Remnants of the dead woman worked their way into every surface as the car rumbled over uneven tarmac. The tumbling, rolling motion helped to embed the very crumbs of Jean Ellis deep into shoes and coats and bags, where she could cling unseen.
Even in death Jean could cleave to the daughter she’d coveted. In this powdered state she could nestle against Elaine’s skin, work under her fingernails and linger in the air that she would breathe. Jean had become an ethereal cloud, which no one could escape.
When the car drew to a halt Jean settled for a moment, a dust storm in waiting. At the eye of that storm a burdened soul smouldered.

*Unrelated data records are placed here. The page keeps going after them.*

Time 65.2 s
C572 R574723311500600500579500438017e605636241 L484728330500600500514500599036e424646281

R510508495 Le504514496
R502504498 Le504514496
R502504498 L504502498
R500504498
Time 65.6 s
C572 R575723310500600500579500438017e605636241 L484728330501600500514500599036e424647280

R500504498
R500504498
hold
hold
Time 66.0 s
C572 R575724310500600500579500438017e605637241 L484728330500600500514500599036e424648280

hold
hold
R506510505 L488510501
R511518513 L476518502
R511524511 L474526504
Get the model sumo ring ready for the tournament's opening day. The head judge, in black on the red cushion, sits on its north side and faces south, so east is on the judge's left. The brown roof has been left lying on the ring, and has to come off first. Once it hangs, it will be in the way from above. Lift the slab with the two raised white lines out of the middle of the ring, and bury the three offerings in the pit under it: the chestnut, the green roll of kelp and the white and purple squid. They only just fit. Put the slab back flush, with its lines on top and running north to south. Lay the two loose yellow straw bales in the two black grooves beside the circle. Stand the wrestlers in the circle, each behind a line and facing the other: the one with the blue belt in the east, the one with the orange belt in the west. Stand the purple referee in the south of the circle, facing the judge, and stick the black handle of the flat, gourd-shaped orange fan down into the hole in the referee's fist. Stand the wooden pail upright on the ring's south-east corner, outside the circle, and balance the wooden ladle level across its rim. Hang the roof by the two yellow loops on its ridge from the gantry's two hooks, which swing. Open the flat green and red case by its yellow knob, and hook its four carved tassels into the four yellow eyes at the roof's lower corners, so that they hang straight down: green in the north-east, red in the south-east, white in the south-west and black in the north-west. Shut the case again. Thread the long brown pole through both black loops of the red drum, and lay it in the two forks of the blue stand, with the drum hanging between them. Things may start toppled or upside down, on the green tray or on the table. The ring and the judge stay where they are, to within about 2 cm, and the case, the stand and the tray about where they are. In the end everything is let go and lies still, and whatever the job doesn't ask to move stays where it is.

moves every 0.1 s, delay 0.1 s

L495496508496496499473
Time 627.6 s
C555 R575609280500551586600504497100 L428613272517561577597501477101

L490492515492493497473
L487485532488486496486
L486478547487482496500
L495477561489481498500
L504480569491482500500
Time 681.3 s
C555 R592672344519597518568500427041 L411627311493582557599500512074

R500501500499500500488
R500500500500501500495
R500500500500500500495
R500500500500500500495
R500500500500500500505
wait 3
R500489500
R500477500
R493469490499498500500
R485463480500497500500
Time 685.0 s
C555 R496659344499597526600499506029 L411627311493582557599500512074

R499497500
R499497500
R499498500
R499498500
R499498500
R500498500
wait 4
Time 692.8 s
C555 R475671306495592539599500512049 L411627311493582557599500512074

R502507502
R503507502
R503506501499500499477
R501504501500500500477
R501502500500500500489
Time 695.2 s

Elaine knew none of this as she negotiated the lanes, diligently following the signs to Hallow’s End and looking out for the fork in the road that would lead to the cottage she had rented. Just past the village she took the right fork, as instructed on the booking confirmation, and within a hundred yards saw a cottage which matched the photograph from the website. Sure enough, the sign on the gate read ‘Meadowfoot Cottage’ and Elaine knew she had found the right place. A gravelled pull-in formed the parking space and she pulled up there. Once out of the driving seat she stretched her stiffened limbs and walked to the back of the car. A girl had emerged from the cottage next door and was walking towards her. ‘Miriam says I’ve got to help you with your bags’ she said.
Elaine smiled at her and opened the boot. She was forced to watch, helpless and appalled, as a gust of wind seized the remains of her mother and delivered them into the unsuspecting face of the teenager who was waiting to her side.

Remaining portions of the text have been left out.